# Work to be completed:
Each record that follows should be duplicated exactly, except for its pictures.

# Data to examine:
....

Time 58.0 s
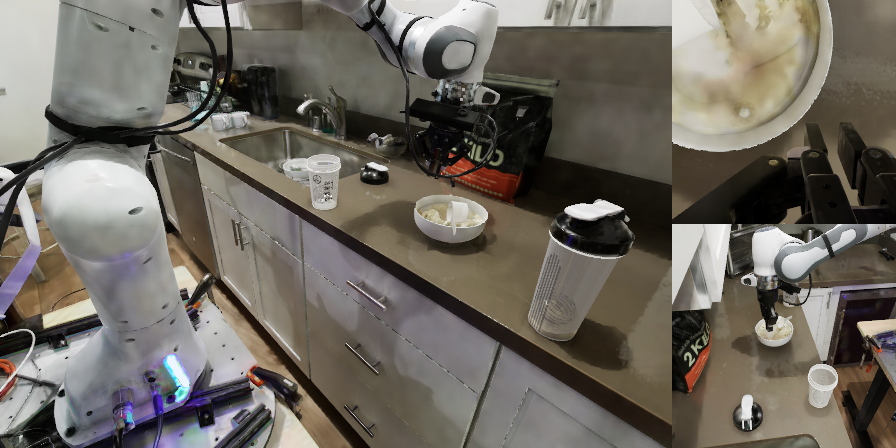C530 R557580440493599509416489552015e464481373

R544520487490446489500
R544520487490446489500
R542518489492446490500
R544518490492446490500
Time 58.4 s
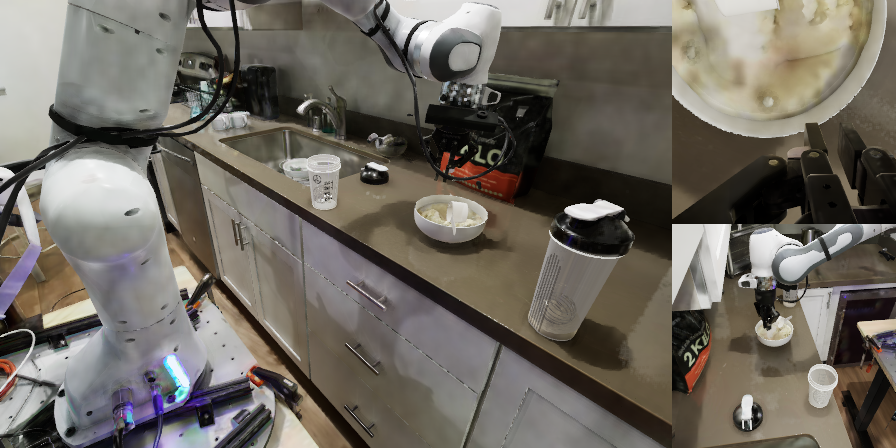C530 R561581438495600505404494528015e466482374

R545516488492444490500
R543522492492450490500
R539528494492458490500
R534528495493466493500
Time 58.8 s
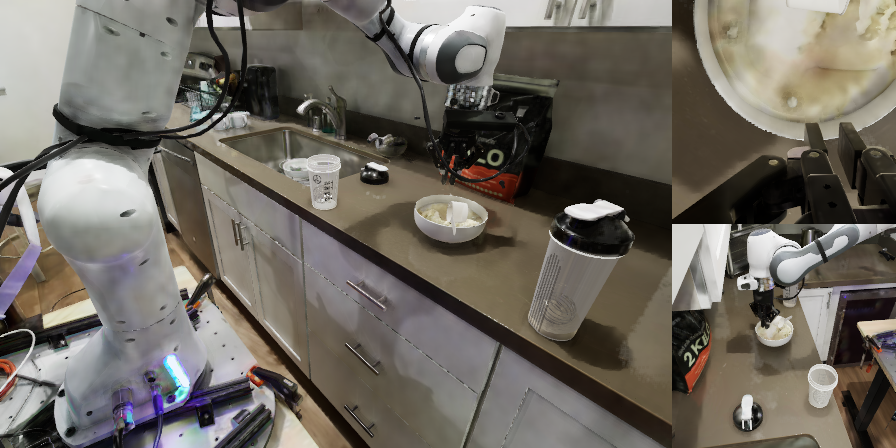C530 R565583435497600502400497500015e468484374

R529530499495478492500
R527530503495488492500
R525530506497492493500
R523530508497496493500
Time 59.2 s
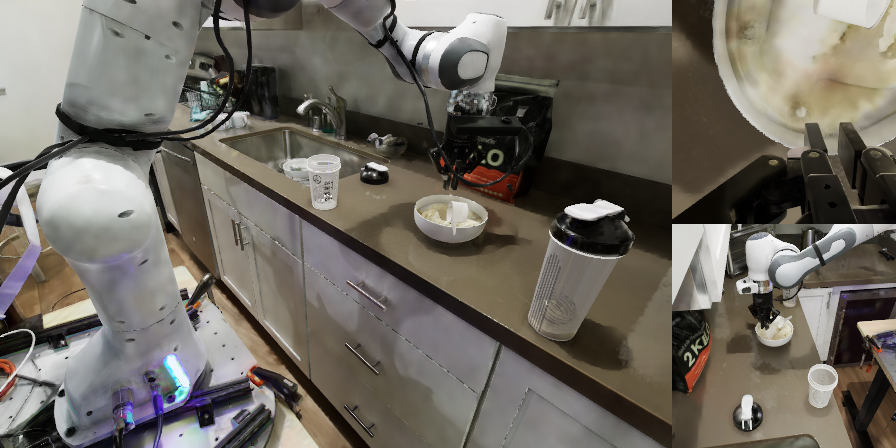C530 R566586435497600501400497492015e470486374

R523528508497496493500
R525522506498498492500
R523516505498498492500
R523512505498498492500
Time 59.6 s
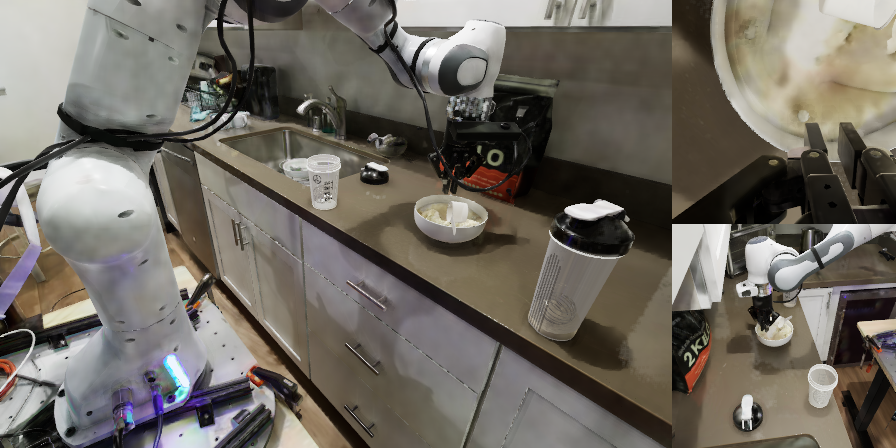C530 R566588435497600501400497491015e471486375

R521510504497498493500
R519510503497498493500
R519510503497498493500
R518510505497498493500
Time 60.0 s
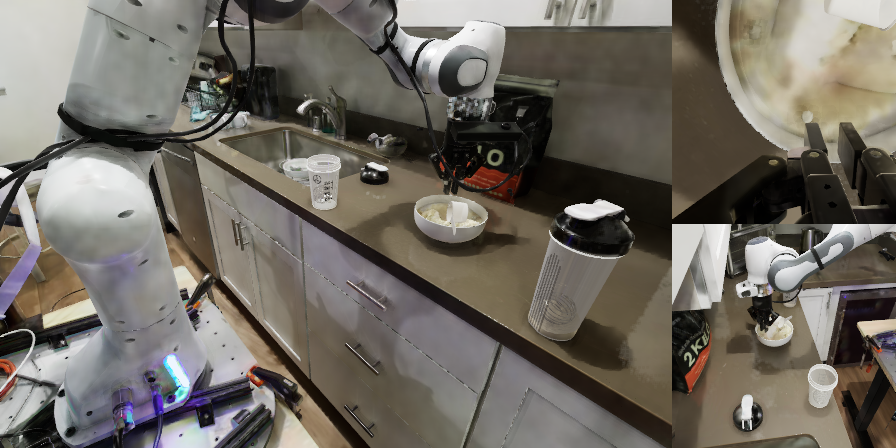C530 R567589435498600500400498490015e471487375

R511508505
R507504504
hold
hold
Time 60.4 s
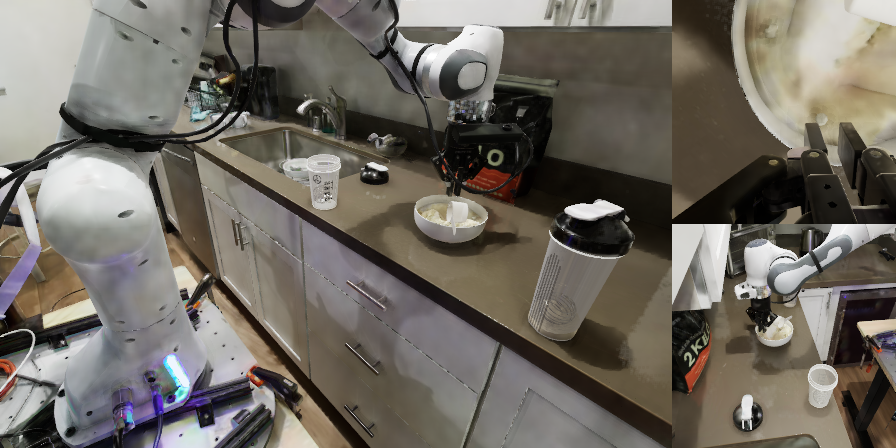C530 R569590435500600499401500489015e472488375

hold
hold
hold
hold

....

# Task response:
Time 58.0 s
C530 R557580440493599509416489552015e464481373

R544520487490446489500
R544520487490446489500
R542518489492446490500
R544518490492446490500
Time 58.4 s
C530 R561581438495600505404494528015e466482374

R545516488492444490500
R543522492492450490500
R539528494492458490500
R534528495493466493500
Time 58.8 s
C530 R565583435497600502400497500015e468484374

R529530499495478492500
R527530503495488492500
R525530506497492493500
R523530508497496493500
Time 59.2 s
C530 R566586435497600501400497492015e470486374

R523528508497496493500
R525522506498498492500
R523516505498498492500
R523512505498498492500
Time 59.6 s
C530 R566588435497600501400497491015e471486375

R521510504497498493500
R519510503497498493500
R519510503497498493500
R518510505497498493500
Time 60.0 s
C530 R567589435498600500400498490015e471487375

R511508505
R507504504
hold
hold
Time 60.4 s
C530 R569590435500600499401500489015e472488375

hold
hold
hold
hold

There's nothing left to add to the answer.